The station walls were glass. It didn’t gleam. Black dust from the rains dimmed the sloping walls a mold-stained cobalt. Seoul Station stood on top of granite stairs with an escalator tube on one side and a granite department store wall on the other. Suhan sat cross-legged at the top of the stairs leading to the doors. Slouched, she painted deadly-looking rocks and waves crashing into them. In a neat row on the blanket she shared, the day’s work dried. Commuters passed her. Tourists stopped for a second to see and ask politely what she was painting. She’d point to the small drying canvases and the tourists would lose interest and scan the road for taxis.

All her paintings were of the ocean. White caps of green and blue water bent under the weight of gray sky. Most had the ragged rocks and steel bones of wrecked ships eroded by the waves. There was little hesitation in her strokes, almost thoughtless. Painless. And every shot I took looked rushed, plain, dead. Perfect banners for weekend art schools advertising a two-for-one deal, but not art.

Every ten or fifteen minutes she would sit up, stretch her arms and neck and after a breath bend back down to the canvas. After one of these stretching sessions she called to me as I sat on a lower step rubbing my head.

“I can smell you from here,” she said.

“I showered,” I said, looking up. The sky hadn’t turned yet. I needed colors, anything but blue and gray and black mold.

“You drink too much,” she said looking down at the waves.

Through the viewfinder I took a couple of shots of her sitting before her painting. Each shot heartless, each to be deleted on the way home. “I’ve got reasons,” I said.

She sat up again and looked to the homeless men lined up by the ashtrays near the entrance to the station. They begged for change or a smoke. No one gave them a look or said a word. When the smokers walked away, the homeless men—one by one, careful not to get in each other’s way—searched the ashtrays for half smoked cigarettes.

“Reasons,” she said, and bent back down to her painting of the ocean.

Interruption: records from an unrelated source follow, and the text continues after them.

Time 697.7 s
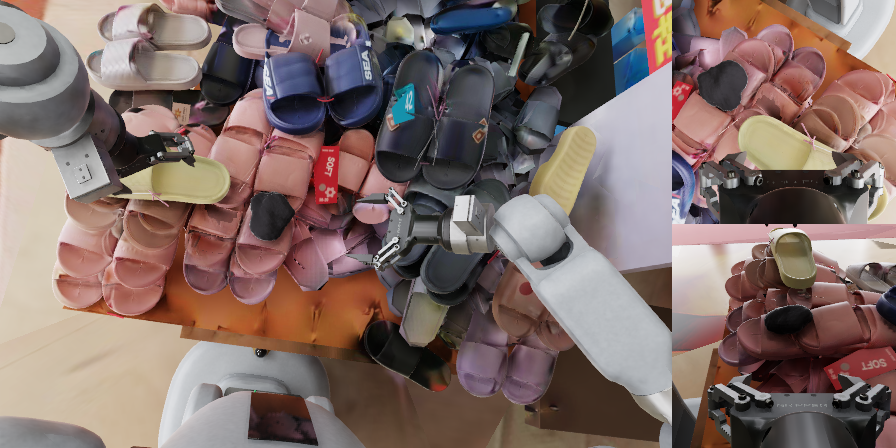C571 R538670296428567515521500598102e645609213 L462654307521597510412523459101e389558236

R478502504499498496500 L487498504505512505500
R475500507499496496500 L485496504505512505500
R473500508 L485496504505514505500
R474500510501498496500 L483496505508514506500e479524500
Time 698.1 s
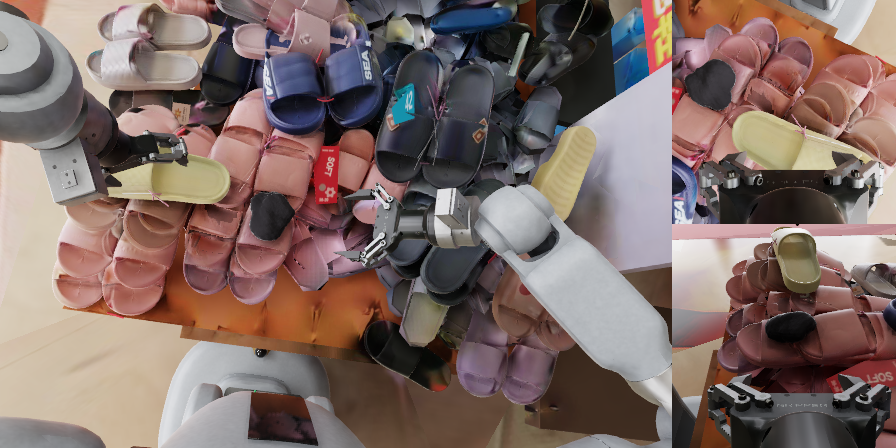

All around us, the moving wall of men and women leaving work pounded the granite and bumped into each other. I took a few photos of their black pants, black leggings, and black shoes. When I was in college I spent a lot of time on faces in crowds. Now, portraits in the crowds left me feeling depressed. All these people marching back and forth from work to home without smiles or frowns, their eyes watching the ground or their phones, not wishing to see anything. If I could dive into their minds, I felt that I would just see a straight line that their feet traced to a cliff that fell into a black hole.

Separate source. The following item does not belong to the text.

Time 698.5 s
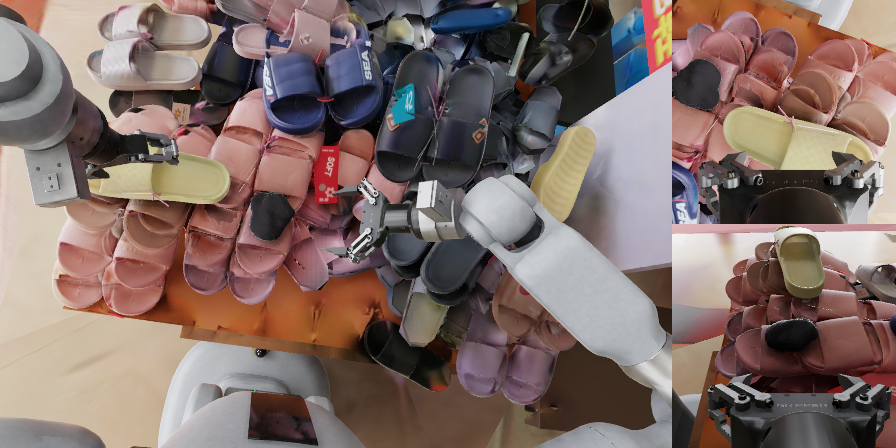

After a few more shots I looked back up to the sky and waited for the ashen blue and the dull polluted clouds to burn with color. Suhan kept her eyes down, painting the ocean that was nowhere near.

When the sky finally began to change, I moved and tried to snap low angle shots. Her black silhouette cutting the tea rose clouds. Reflections of the carmine from the glass walls matted through her black hair. Colors were what I looked for: beating against the sheen of oil paint, crashing rainbows off the glass paint jars, colors. But as the sky darkened and Suhan packed up, I knew whatever I had hoped to see didn’t happen, didn’t connect, leaving me with a SIM card full of colorful pieces of trash.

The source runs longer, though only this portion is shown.